Sampson bellows in rage. The faeries snicker. Johnny attempts to make peace as Sampson goes off on a roll, informing Johnny that he is incompetent, his firm is garbage, wolves are idiots, vampires are idiots, the BBB is going to hear about this, the Trolls Union will hear about this, the whole internet will hear about this!
Finally, another excrutiating hour later, the investors file out of the room, grumbling unhappily, none stopping to shake his hand. The best he could do was get a “tentative” from Sampson and the fearies. Madam Elena breezes past him, informing him that her team will be in touch about the board position. Johnny sighs in defeat. He’s failed. The alphas will be angry, the betas will have a good laugh, and he will be an omega the rest of his life.
“Could we have a word?”
He looks up. A man in a pinstripe suit and very expensive shoes is standing before him. He’d sat in the back of the room, and had been so quiet that Johnny forgot all about him in the fray. He’s average height, with a smile just friendly enough.
“Yes,” he says quickly. “Please, sit. Mr. Sholls, right?”

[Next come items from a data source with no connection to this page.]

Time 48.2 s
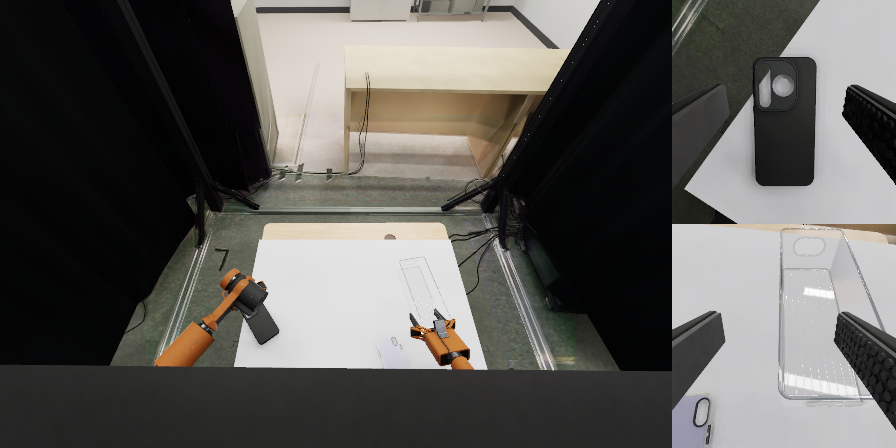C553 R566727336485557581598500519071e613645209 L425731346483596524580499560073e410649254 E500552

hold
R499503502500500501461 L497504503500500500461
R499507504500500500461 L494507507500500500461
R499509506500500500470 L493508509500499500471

“That’s correct.” Sholls sits and looks Johnny up and down. “You know, John, the others may have their hangups, but I believe in your project. I see opportunity. As the representative of my group, I’d like to pledge our support.”

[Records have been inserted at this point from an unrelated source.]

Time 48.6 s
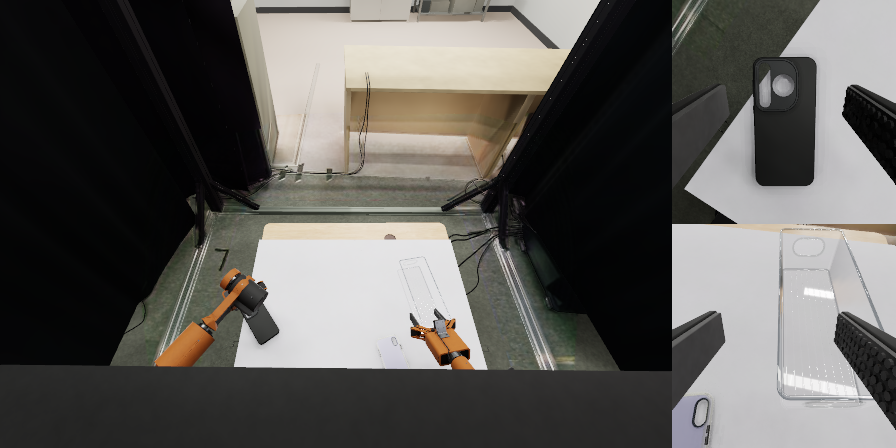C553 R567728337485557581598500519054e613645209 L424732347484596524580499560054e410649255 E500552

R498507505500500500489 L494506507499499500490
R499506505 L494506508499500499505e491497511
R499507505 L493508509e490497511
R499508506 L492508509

“Really?” Johnny brightens. “Thank you, sir! Do you happen to know the amount you would be willing to pledge?”
“One hundred percent.”
Johnny can’t believe it. He had just successfully funded the entire south side project for his firm! “That’s wonderful!”
Sholls raises a hand. “There’re a few caveats.”
“Oh, um…”
“First, I’d like to you dump that sad bunch that just walked out of here. The Human Group will fund your entire project, so that shouldn’t be a problem.”
Johnny hesitates. “Well, I guess so.”
“And being your sole investor, I think we’ll want to make this project a little more human-friendly, don’t you think? We would prefer not to have unsightly bridges and ponds in the middle of the city, and we hate paying for our roads. Temples are a troublesome bunch, and recycling plants are just an expense in the long run. I will appoint a team to consult with your board. You may encounter some PR trouble with the other groups, but leave that to us. After all, law and lobby are what my kind does best. Do we have a deal?”
Johnny hesitates. It sounds an awful lot like his firm would be taking over the south side in title only. But, he told himself, what difference does it make? An investor is an investor, and surely the alphas can’t be upset about relinquishing a little control to the humans?
“Deal,” he says, and they shake on it. Johnny packs up his things and heads out, hoping this deal won’t land him in the doghouse.